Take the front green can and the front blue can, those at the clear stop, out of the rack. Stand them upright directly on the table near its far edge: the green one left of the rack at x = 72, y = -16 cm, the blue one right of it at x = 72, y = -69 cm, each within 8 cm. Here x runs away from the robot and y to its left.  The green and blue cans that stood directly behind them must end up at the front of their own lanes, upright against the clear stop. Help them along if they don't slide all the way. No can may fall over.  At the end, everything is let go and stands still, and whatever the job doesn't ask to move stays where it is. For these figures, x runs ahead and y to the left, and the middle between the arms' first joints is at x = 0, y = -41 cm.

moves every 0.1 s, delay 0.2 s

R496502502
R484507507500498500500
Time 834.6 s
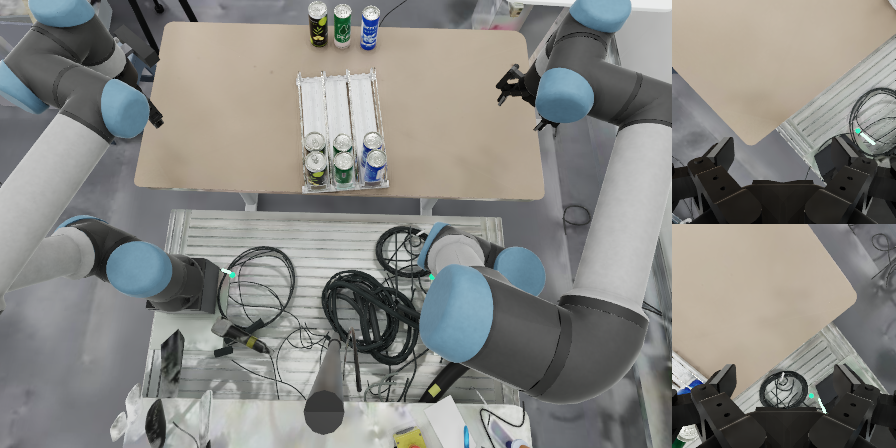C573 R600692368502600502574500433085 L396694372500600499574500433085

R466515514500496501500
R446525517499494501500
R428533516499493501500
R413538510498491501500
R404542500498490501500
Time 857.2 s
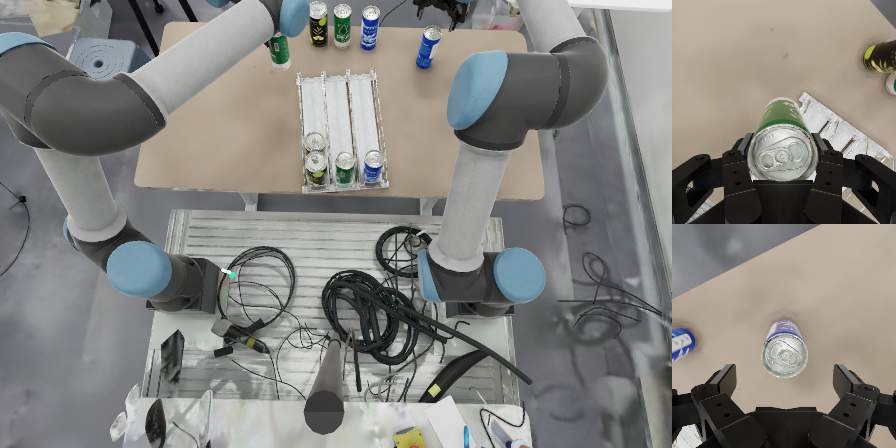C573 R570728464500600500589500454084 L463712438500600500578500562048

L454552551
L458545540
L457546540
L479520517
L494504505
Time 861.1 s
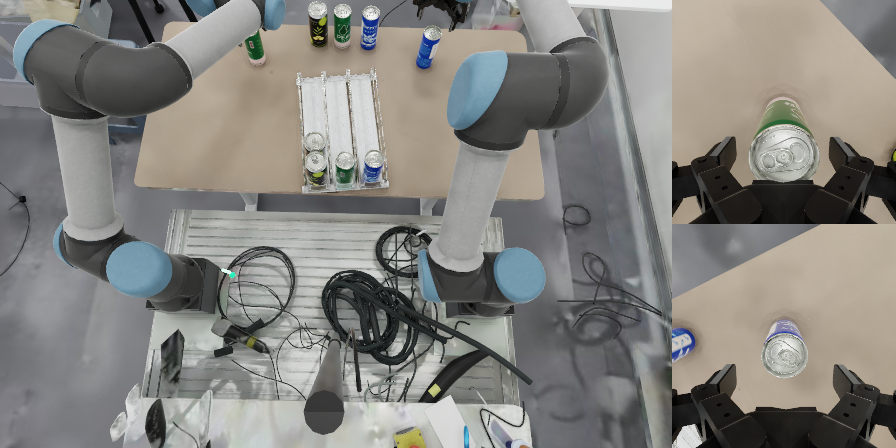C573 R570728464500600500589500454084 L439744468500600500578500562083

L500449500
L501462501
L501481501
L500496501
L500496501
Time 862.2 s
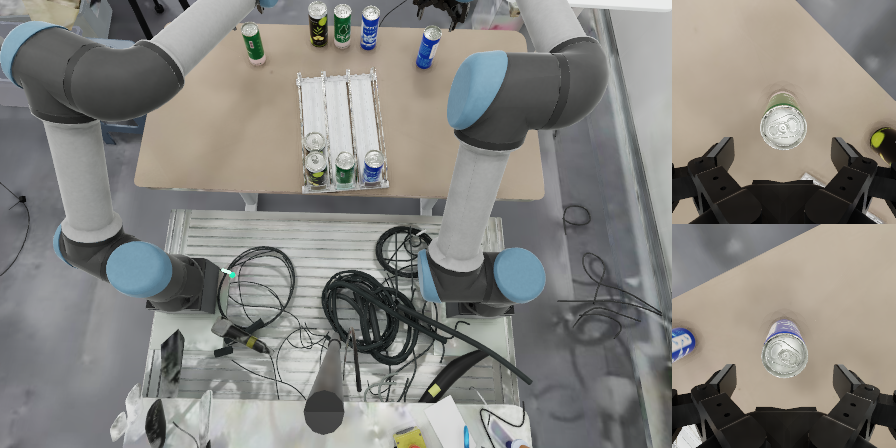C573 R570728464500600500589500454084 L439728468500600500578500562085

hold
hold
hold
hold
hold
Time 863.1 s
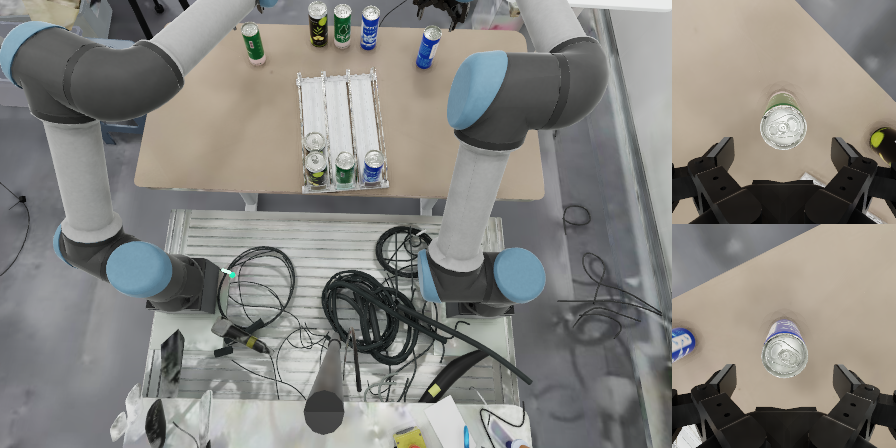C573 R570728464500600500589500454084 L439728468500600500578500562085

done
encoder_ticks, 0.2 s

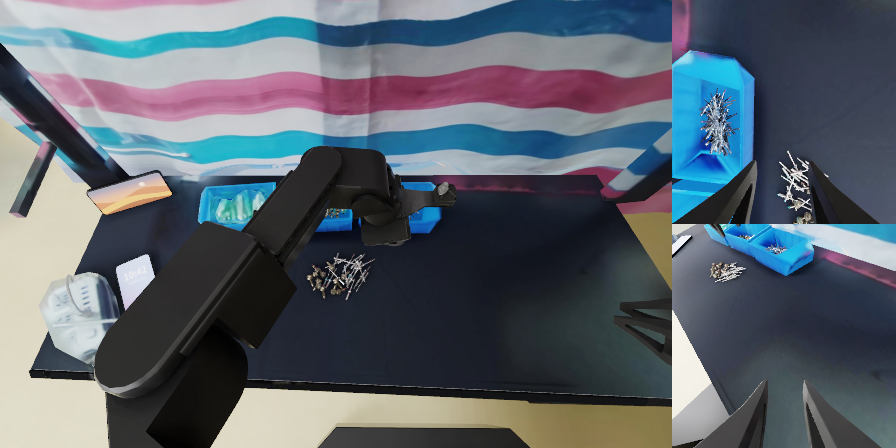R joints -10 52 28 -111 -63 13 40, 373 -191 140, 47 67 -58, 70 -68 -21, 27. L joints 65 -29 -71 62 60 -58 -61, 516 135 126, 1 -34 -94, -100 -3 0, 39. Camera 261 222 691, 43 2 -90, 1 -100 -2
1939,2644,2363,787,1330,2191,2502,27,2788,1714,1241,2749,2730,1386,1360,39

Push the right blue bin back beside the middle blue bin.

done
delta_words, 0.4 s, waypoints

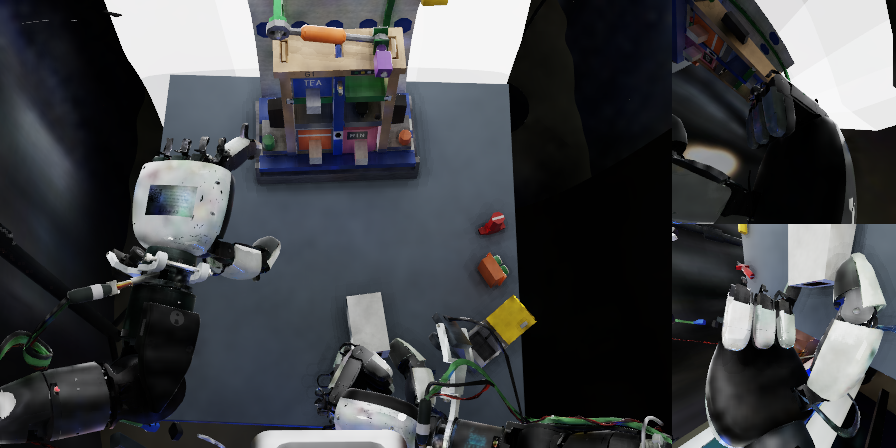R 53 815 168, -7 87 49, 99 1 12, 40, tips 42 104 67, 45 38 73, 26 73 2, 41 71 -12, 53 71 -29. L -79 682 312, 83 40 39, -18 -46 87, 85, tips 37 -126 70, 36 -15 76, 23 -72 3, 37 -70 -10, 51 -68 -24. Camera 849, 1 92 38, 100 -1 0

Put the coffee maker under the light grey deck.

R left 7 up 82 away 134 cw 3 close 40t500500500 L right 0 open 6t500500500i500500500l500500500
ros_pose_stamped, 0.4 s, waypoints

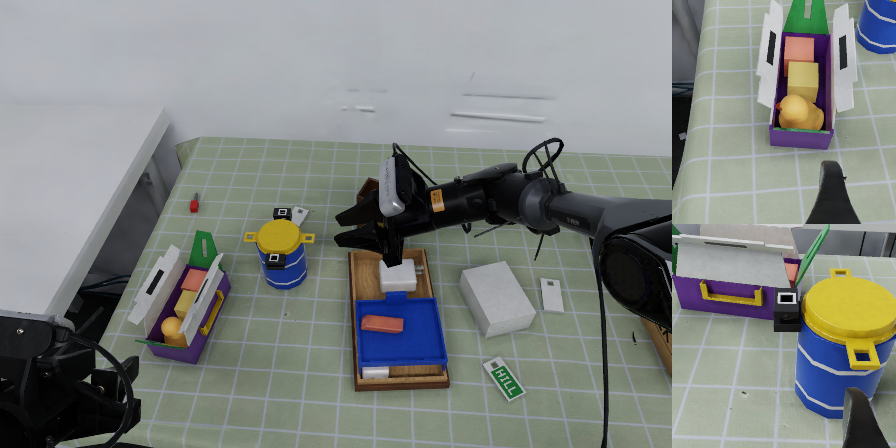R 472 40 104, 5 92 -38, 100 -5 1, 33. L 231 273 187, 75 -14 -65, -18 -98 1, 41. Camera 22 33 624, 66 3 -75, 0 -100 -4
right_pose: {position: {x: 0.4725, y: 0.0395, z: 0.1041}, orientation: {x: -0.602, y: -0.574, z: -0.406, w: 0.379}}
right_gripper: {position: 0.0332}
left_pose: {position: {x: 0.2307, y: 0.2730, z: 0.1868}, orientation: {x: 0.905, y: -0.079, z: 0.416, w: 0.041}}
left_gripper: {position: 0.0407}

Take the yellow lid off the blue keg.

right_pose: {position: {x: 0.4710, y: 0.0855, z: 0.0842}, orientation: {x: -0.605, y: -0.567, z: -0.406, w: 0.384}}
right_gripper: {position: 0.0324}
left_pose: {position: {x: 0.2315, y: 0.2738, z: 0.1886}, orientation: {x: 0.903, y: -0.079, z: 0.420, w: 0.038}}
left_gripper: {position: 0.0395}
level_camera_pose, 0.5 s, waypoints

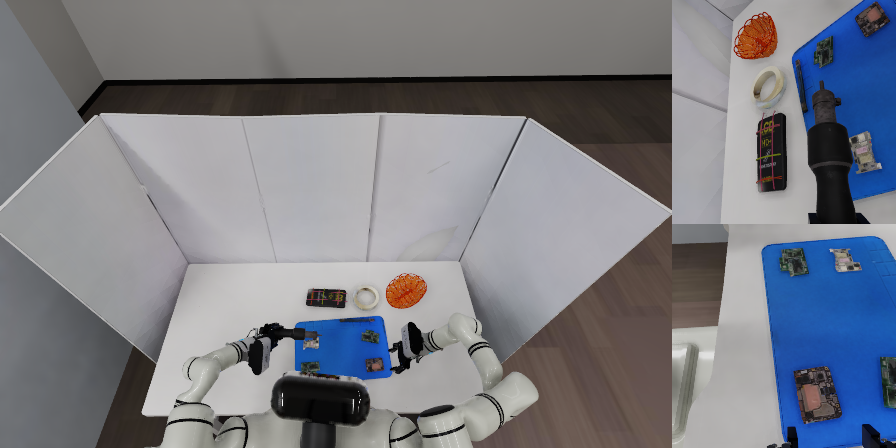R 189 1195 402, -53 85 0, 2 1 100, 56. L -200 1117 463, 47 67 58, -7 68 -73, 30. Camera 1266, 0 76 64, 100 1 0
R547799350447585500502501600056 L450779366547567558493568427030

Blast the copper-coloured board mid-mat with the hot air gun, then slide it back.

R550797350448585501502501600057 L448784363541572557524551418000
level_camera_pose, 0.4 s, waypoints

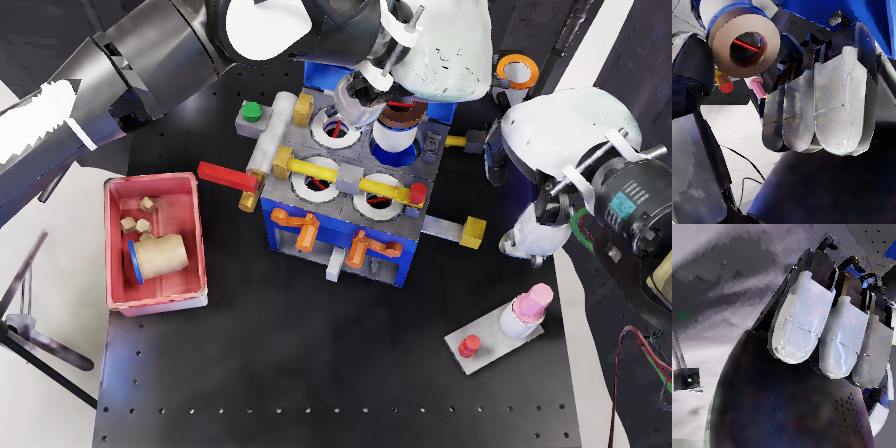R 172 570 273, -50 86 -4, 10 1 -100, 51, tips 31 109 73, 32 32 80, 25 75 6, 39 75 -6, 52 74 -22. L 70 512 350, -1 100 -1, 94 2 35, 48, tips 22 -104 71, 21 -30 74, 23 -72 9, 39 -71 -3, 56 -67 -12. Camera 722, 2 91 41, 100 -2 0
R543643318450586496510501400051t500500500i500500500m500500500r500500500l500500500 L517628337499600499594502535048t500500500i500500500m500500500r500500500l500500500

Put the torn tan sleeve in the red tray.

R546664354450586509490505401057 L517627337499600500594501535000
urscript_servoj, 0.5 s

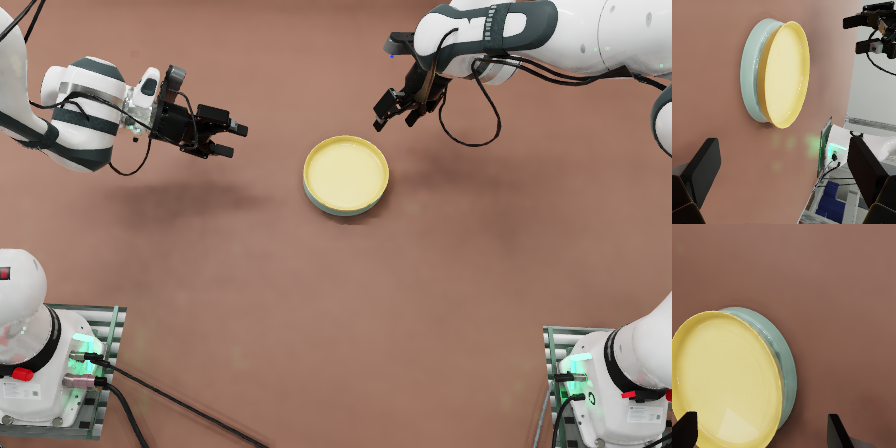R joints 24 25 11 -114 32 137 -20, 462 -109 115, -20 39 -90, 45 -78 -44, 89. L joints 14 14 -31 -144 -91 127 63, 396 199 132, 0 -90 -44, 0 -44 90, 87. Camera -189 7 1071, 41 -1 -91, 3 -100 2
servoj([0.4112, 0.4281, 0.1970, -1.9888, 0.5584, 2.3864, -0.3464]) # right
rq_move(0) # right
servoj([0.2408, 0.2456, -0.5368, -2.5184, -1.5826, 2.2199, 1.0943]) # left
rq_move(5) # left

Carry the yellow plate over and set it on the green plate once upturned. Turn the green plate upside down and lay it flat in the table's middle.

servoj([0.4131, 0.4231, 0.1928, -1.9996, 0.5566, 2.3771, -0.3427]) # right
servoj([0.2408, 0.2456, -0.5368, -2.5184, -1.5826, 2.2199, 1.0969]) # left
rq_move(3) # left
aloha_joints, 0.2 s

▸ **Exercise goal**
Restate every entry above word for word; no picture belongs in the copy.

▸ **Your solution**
Take the front green can and the front blue can, those at the clear stop, out of the rack. Stand them upright directly on the table near its far edge: the green one left of the rack at x = 72, y = -16 cm, the blue one right of it at x = 72, y = -69 cm, each within 8 cm. Here x runs away from the robot and y to its left.  The green and blue cans that stood directly behind them must end up at the front of their own lanes, upright against the clear stop. Help them along if they don't slide all the way. No can may fall over.  At the end, everything is let go and stands still, and whatever the job doesn't ask to move stays where it is. For these figures, x runs ahead and y to the left, and the middle between the arms' first joints is at x = 0, y = -41 cm.

moves every 0.1 s, delay 0.2 s

R496502502
R484507507500498500500
Time 834.6 s
C573 R600692368502600502574500433085 L396694372500600499574500433085

R466515514500496501500
R446525517499494501500
R428533516499493501500
R413538510498491501500
R404542500498490501500
Time 857.2 s
C573 R570728464500600500589500454084 L463712438500600500578500562048

L454552551
L458545540
L457546540
L479520517
L494504505
Time 861.1 s
C573 R570728464500600500589500454084 L439744468500600500578500562083

L500449500
L501462501
L501481501
L500496501
L500496501
Time 862.2 s
C573 R570728464500600500589500454084 L439728468500600500578500562085

hold
hold
hold
hold
hold
Time 863.1 s
C573 R570728464500600500589500454084 L439728468500600500578500562085

done
encoder_ticks, 0.2 s

R joints -10 52 28 -111 -63 13 40, 373 -191 140, 47 67 -58, 70 -68 -21, 27. L joints 65 -29 -71 62 60 -58 -61, 516 135 126, 1 -34 -94, -100 -3 0, 39. Camera 261 222 691, 43 2 -90, 1 -100 -2
1939,2644,2363,787,1330,2191,2502,27,2788,1714,1241,2749,2730,1386,1360,39

Push the right blue bin back beside the middle blue bin.

done
delta_words, 0.4 s, waypoints

R 53 815 168, -7 87 49, 99 1 12, 40, tips 42 104 67, 45 38 73, 26 73 2, 41 71 -12, 53 71 -29. L -79 682 312, 83 40 39, -18 -46 87, 85, tips 37 -126 70, 36 -15 76, 23 -72 3, 37 -70 -10, 51 -68 -24. Camera 849, 1 92 38, 100 -1 0

Put the coffee maker under the light grey deck.

R left 7 up 82 away 134 cw 3 close 40t500500500 L right 0 open 6t500500500i500500500l500500500
ros_pose_stamped, 0.4 s, waypoints

R 472 40 104, 5 92 -38, 100 -5 1, 33. L 231 273 187, 75 -14 -65, -18 -98 1, 41. Camera 22 33 624, 66 3 -75, 0 -100 -4
right_pose: {position: {x: 0.4725, y: 0.0395, z: 0.1041}, orientation: {x: -0.602, y: -0.574, z: -0.406, w: 0.379}}
right_gripper: {position: 0.0332}
left_pose: {position: {x: 0.2307, y: 0.2730, z: 0.1868}, orientation: {x: 0.905, y: -0.079, z: 0.416, w: 0.041}}
left_gripper: {position: 0.0407}

Take the yellow lid off the blue keg.

right_pose: {position: {x: 0.4710, y: 0.0855, z: 0.0842}, orientation: {x: -0.605, y: -0.567, z: -0.406, w: 0.384}}
right_gripper: {position: 0.0324}
left_pose: {position: {x: 0.2315, y: 0.2738, z: 0.1886}, orientation: {x: 0.903, y: -0.079, z: 0.420, w: 0.038}}
left_gripper: {position: 0.0395}
level_camera_pose, 0.5 s, waypoints

R 189 1195 402, -53 85 0, 2 1 100, 56. L -200 1117 463, 47 67 58, -7 68 -73, 30. Camera 1266, 0 76 64, 100 1 0
R547799350447585500502501600056 L450779366547567558493568427030

Blast the copper-coloured board mid-mat with the hot air gun, then slide it back.

R550797350448585501502501600057 L448784363541572557524551418000
level_camera_pose, 0.4 s, waypoints

R 172 570 273, -50 86 -4, 10 1 -100, 51, tips 31 109 73, 32 32 80, 25 75 6, 39 75 -6, 52 74 -22. L 70 512 350, -1 100 -1, 94 2 35, 48, tips 22 -104 71, 21 -30 74, 23 -72 9, 39 -71 -3, 56 -67 -12. Camera 722, 2 91 41, 100 -2 0
R543643318450586496510501400051t500500500i500500500m500500500r500500500l500500500 L517628337499600499594502535048t500500500i500500500m500500500r500500500l500500500

Put the torn tan sleeve in the red tray.

R546664354450586509490505401057 L517627337499600500594501535000
urscript_servoj, 0.5 s

R joints 24 25 11 -114 32 137 -20, 462 -109 115, -20 39 -90, 45 -78 -44, 89. L joints 14 14 -31 -144 -91 127 63, 396 199 132, 0 -90 -44, 0 -44 90, 87. Camera -189 7 1071, 41 -1 -91, 3 -100 2
servoj([0.4112, 0.4281, 0.1970, -1.9888, 0.5584, 2.3864, -0.3464]) # right
rq_move(0) # right
servoj([0.2408, 0.2456, -0.5368, -2.5184, -1.5826, 2.2199, 1.0943]) # left
rq_move(5) # left

Carry the yellow plate over and set it on the green plate once upturned. Turn the green plate upside down and lay it flat in the table's middle.

servoj([0.4131, 0.4231, 0.1928, -1.9996, 0.5566, 2.3771, -0.3427]) # right
servoj([0.2408, 0.2456, -0.5368, -2.5184, -1.5826, 2.2199, 1.0969]) # left
rq_move(3) # left
aloha_joints, 0.2 s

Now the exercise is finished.